3. You also find out whether or not there's any impact on the marker and that will then allow you to make a dose escalation adjustment for your next patient. So you're using real time analysis of data to adjust your dosing paradigm, so for what's called a cytostatic agent, which simply stops tumors from growing, that is involved with a particular pathway, in most cases, as I indicated earlier, you're going to have to take that for your lifetime.
But you don't want to have to do the lifetime clinical studies in order to find out whether you're having that impact on the tumor. So you will define in your animal models, in your efficacy models in particular, what duration of exposure is necessary to have an impact on that marker that's associated with either tumor stasis or tumor regression and that's what you're going to use as your target for what's called a Phase 0 clinical trial where you're going to do your PK/PD determinations.

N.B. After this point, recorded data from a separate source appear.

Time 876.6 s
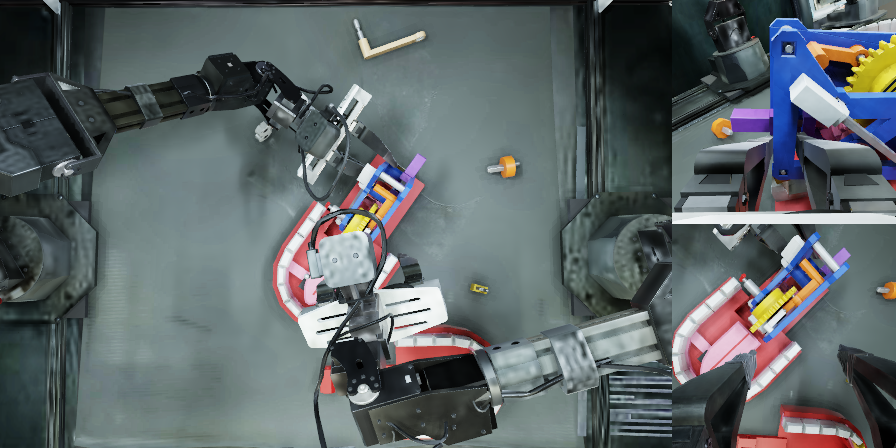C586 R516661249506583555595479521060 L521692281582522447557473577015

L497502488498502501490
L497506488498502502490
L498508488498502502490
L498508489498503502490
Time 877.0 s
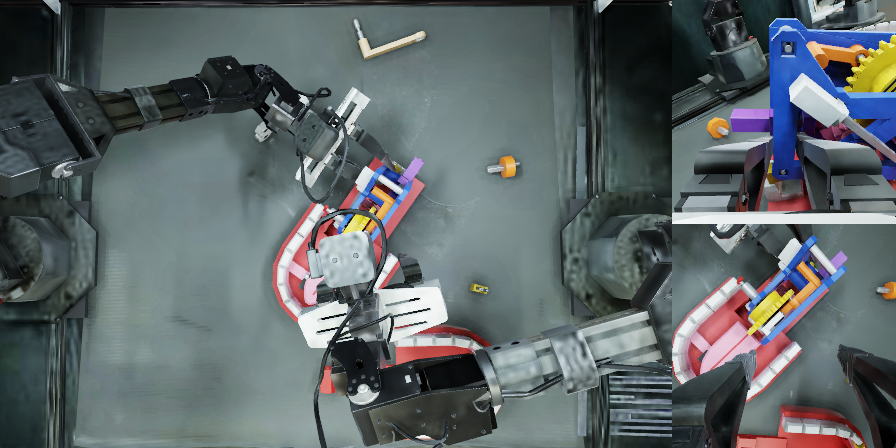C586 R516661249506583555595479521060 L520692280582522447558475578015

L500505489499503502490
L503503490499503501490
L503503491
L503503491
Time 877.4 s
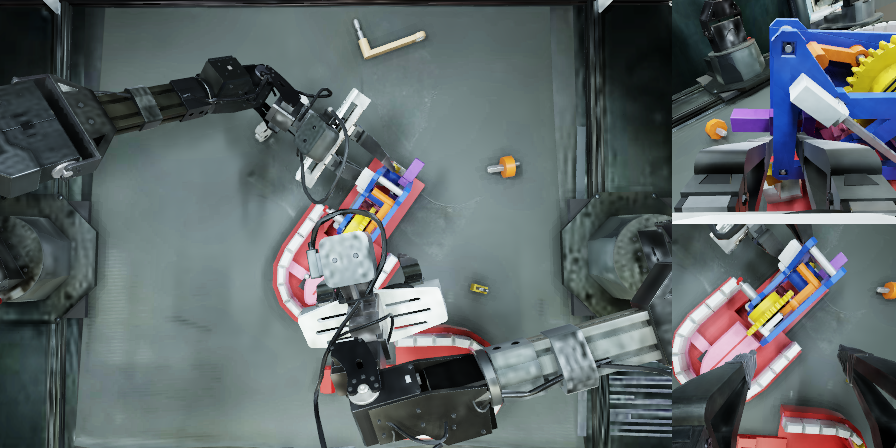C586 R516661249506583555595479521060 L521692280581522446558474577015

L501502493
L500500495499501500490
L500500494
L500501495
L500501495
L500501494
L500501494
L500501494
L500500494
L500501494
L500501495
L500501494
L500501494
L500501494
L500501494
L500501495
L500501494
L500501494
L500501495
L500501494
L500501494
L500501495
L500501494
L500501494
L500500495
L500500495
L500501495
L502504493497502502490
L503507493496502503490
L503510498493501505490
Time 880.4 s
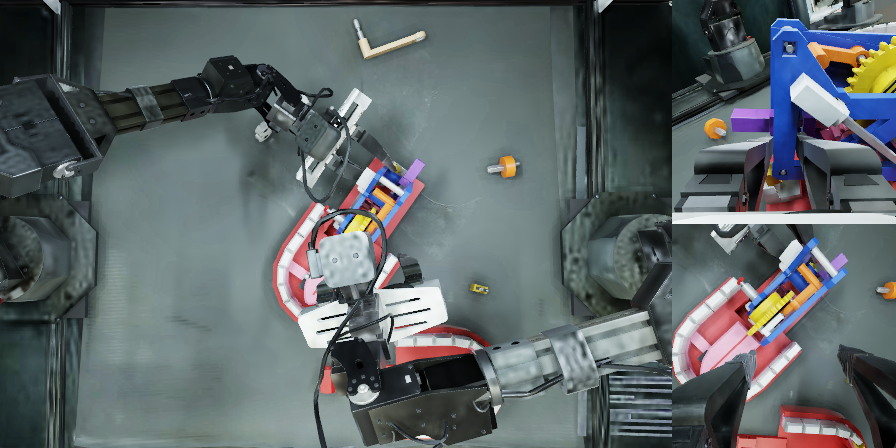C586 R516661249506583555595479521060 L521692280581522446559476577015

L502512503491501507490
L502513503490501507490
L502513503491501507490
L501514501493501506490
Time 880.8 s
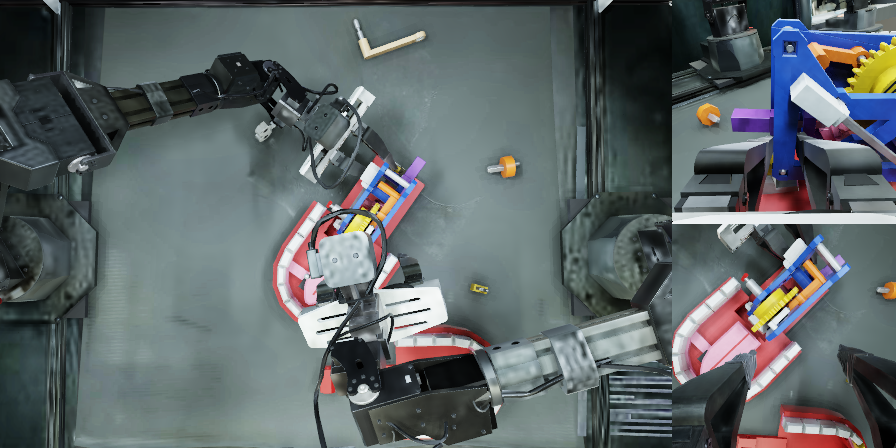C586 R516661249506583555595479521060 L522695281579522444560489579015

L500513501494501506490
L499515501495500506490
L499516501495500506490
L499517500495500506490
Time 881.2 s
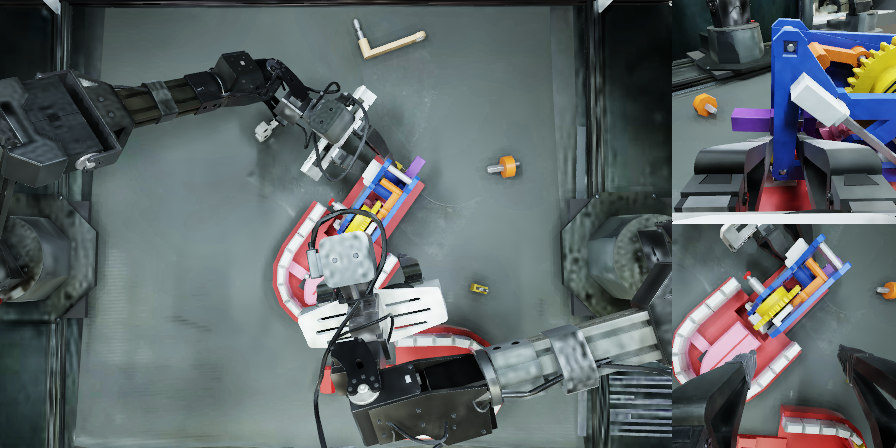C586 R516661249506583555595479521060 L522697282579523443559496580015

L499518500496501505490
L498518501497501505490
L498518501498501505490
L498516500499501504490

So, theoretically, what you're going to gain from the whole experience is that what you so sorely want is human data. So you're going to, by going through this paradigm, you're going to be able to move into man sooner with less data, you're not going to endanger anyone because you're going to define where toxicity is in relation to the impact on your marker or the kinetics.
4. So what are the advantages of the PK/PD paradigm that we're going to shift to? The real advantage is that you're going to have both human pharmacokinetics, human pharmacodynamic results within a very short period of time that will then help you, allow you to define what your additional clinical development paradigm should be, whether or not you should quit at that point and kill the drug or whether or not you have a good chance of success.
Jerry Collins, Ph.D.
Associate Director, DTP
1. Phase 0 clinical study is the interface between all the studies that went on to drug development prior to entry in human beings in the beginning or the first in-human experience with a new molecule. Well, the idea generally is that the investigators and the drug sponsor have very specific questions that they need answered about the particular candidate molecule that they're looking at now.
So the clinical trial is designed not to do a full-scale clinical evaluation of efficacy and toxicity, but to answer very specific questions that will impact upon whether this molecule is likely to succeed or fail in later trials. To make decisions about whether to continue with this molecule or to go back to the lab and refine it before trying a successor molecule.
2. In drug development, we think of pharmacokinetics, PK, and pharmacodynamics, PD, as the underlying basis for how a drug works. During the initial human experience, we want to confirm that the pharmacokinetics and pharmacodynamics that we observed in pre-clinical non-human systems is fairly similar in humans.
So the goal of Phase 0 is to look at the PK to see its similarities and/or differences to other systems and to look at the beginnings of drug response, pharmacodynamics, and most importantly to see if the link between PK and PD is within the range that we expected based on everything that we did before entering humans.
3. Phase 0 clinical evaluations are at the beginning of a fairly long process of clinical evaluation. But the most important part are the questions that investigators and sponsors want to answer. The information obtained from Phase 0 studies must impact on decision-making. What is the most important thing that we need to know about a molecule as it enters humans? It might be a very simple question, such as whether the molecules in a pill actually get absorbed and circulate in the body. Might be a more complicated question like whether that drug substance changes the way a receptor works in a tumor.
So we have to be able to identify, articulate what is the most important question and we have to design a fairly simple clinical study that will answer that question and provide go, no go information in terms of whether we should proceed with this molecule or whether we should abandon it and replace it with another candidate.